According to the study published in GeoScience World titled, ‘3-D electromagnetic imaging of highly deformed fluid-rich weak zones and locked section of the North Anatolian fault beneath the Marmara Sea’ Turkey sits at the meeting point of several large tectonic plates. The slow but constant movement between them is released through faults that cut across the country. Among these, the North Anatolian fault stands out. It stretches for about 1,500 kilometres and has produced a series of destructive earthquakes over the past century.Since the deadly 1939 Erzincan earthquake, large ruptures have progressed westward along the fault.

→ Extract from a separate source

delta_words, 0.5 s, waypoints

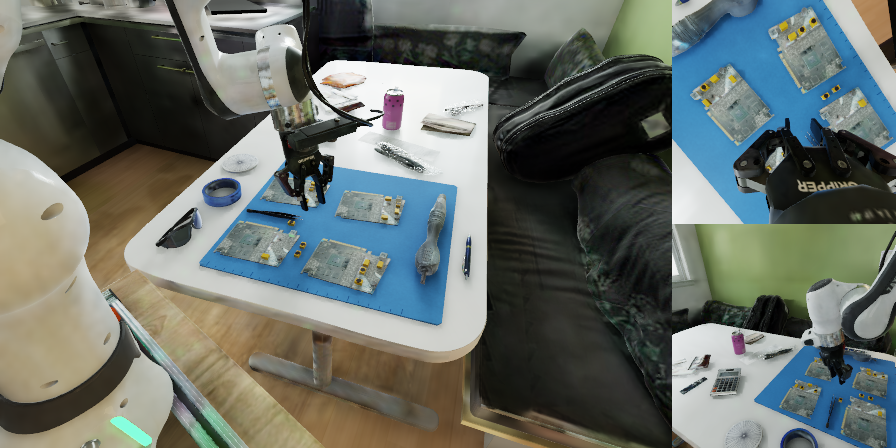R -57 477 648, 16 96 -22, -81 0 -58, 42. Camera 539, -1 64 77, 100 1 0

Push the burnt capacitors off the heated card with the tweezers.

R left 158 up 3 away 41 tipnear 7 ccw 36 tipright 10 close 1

This pattern has led many researchers to focus on the Marmara Sea, where the fault passes offshore before reaching the Aegean region.

The Marmara Sea fault remains poorly understood

Unlike sections of the fault on land, the Marmara Sea segment is difficult to study. There are few permanent instruments on the seafloor, and standard seismic imaging has limits offshore. As a result, scientists have had only a partial view of the crust beneath the sea, especially at greater depths where earthquakes begin.This lack of detail has made it harder to assess how stress is distributed along the fault and which sections may be more likely to rupture.

Electromagnetic data offers a different view underground

To address this gap, the research team used magnetotelluric data collected from more than 20 stations in and around the Marmara Sea. These instruments measure natural variations in Earth’s electric and magnetic fields. The signals change depending on how easily electricity flows through rocks below. By combining these measurements in a three-dimensional inversion model, the researchers produced an image of electrical resistivity down to tens of kilometres beneath the seafloor.The model shows a patchwork of zones with different properties. Areas with low electrical resistivity are assumed to be fluid-rich and weak mechanically. These zones are typically associated with clusters of small earthquakes, indicating that the stress there might be released more gradually. On the other hand, high resistivity areas seem to be stronger and more rigid. Such sections are probably locked, thus allowing the stress to accumulate over time instead of gradually slipping.One of the study’s major findings is that the boundaries between these different zones play a crucial role. Similar patterns have been noticed along other major faults worldwide. The boundaries in the Marmara Sea may be involved in the initiation of large rupture events. Instead of identifying a single hazardous spot, the findings point towards a segmented fault system with different behaviours along the length of the fault.

Improving hazard assessment near Istanbul

The study does not offer short-term forecasts. Its value lies elsewhere. By clarifying how fluids, rock strength and fault structure interact beneath the Marmara Sea, it improves understanding of how the North Anatolian fault works offshore. For a region facing significant seismic risk, that clearer picture may quietly shape future hazard assessments and preparedness efforts.